Singapore retail sales were flat in December, after motor vehicles were removed from the data, rising by a mere 0.1 percent.
Including motor vehicles, a decrease of 3.4 percent was recorded, but this relates more to the scarcity of Certificates of Entitlement by which Singapore’s government restricts the number of vehicles on the roads. New vehicle sales were down by 24 percent year on year.
Compared with November, and again excluding vehicles, retail sales slipped by 1.4 percent.
Singapore retail sales totaled SG$4.2 billion (US$3.2 billion) for the month. Significantly, online shopping accounted for 6.8 percent of that figure, one of the highest rates yet.
Aside from cars, the worst-performing retail categories were furniture & household equipment down 8.2 percent, and computer & telecommunications equipment, down 6.3 percent. Sales at department stores fell 5.6 percent, and optical goods & books recorded a 1.2 percent decline.
Categories to post growth included watches & jewelry (up 8.9 percent).
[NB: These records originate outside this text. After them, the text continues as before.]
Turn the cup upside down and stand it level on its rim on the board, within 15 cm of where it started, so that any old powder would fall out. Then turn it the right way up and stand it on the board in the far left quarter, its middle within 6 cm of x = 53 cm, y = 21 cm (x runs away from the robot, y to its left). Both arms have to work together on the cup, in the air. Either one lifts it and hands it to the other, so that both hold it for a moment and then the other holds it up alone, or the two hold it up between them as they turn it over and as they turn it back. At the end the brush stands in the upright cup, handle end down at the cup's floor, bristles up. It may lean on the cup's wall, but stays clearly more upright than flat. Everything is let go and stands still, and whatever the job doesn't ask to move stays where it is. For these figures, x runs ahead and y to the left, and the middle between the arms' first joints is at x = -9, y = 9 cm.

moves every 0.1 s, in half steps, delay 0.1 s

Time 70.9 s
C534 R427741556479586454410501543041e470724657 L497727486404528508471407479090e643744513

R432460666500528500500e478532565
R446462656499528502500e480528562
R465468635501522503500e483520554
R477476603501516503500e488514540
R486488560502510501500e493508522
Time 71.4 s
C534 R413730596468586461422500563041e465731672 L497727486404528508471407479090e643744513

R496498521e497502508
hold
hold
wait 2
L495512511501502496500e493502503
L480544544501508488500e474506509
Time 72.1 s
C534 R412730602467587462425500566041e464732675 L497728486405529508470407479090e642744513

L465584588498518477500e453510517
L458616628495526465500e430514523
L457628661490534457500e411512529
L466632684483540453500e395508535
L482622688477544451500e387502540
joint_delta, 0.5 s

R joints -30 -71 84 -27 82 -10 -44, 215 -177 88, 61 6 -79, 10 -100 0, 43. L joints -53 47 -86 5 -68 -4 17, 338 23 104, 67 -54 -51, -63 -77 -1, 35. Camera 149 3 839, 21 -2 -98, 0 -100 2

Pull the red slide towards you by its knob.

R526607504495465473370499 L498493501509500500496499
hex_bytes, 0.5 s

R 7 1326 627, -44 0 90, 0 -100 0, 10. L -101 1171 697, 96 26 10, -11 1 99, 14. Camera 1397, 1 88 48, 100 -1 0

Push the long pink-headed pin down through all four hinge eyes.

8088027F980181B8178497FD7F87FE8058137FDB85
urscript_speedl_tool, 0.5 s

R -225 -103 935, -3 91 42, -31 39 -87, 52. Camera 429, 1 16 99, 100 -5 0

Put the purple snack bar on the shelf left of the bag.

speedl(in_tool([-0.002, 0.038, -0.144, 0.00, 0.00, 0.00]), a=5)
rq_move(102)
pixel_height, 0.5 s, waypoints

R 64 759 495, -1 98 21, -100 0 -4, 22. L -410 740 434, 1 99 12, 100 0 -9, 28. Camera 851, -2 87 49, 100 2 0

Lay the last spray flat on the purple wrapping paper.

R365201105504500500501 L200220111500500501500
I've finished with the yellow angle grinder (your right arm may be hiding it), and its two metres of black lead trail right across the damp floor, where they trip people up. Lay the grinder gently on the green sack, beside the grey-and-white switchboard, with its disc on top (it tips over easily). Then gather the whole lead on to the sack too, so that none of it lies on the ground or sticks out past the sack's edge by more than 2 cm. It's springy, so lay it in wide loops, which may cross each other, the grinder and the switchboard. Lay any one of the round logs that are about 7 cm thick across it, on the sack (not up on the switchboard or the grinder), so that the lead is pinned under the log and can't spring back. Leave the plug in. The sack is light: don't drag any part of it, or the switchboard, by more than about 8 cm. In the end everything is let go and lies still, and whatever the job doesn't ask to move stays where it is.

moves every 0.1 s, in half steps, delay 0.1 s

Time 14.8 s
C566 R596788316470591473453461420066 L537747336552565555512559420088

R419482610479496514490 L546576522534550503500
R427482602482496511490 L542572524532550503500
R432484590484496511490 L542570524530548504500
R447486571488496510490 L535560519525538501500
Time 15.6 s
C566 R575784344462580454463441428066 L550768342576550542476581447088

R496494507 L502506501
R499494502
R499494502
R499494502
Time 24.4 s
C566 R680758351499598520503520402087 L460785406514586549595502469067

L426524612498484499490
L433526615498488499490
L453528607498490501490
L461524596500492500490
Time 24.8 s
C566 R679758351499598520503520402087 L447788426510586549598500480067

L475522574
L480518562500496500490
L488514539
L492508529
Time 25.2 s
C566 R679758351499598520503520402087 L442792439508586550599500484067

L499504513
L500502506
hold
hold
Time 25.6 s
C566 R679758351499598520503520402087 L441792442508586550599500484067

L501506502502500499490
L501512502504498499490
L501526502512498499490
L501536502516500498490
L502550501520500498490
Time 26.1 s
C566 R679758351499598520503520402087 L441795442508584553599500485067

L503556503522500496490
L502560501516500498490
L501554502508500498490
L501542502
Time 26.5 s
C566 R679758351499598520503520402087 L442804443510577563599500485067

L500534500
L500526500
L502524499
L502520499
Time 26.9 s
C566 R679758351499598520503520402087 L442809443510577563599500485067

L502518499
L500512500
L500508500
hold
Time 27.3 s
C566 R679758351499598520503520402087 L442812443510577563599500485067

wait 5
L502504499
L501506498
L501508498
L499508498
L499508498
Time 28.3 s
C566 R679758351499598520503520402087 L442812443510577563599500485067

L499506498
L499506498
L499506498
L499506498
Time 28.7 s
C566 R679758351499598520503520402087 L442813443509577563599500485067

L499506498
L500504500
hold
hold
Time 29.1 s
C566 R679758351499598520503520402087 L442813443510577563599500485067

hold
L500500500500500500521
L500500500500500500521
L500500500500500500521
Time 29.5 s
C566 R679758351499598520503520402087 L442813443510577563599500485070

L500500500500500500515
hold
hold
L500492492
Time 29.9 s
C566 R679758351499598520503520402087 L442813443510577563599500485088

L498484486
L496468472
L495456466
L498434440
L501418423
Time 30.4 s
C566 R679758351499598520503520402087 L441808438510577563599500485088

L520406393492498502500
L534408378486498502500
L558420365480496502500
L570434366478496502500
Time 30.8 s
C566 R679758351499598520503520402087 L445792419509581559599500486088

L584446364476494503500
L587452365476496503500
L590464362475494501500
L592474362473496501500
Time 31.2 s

Retailers of petrol service stations, medical goods & toiletries, and mini-marts & convenience stores achieved growth rates between 3.1 percent and 5.4 percent.
Compared to the same period last year, Sales of food & beverage services in December increased by 2.7 percent to an estimated SG$964 million, compared to $938 million in December 2018.
Turnover of fast-food outlets, cafes, food courts & other eating places, and restaurants
Increased by between 2 percent and 7.7 percent year on year.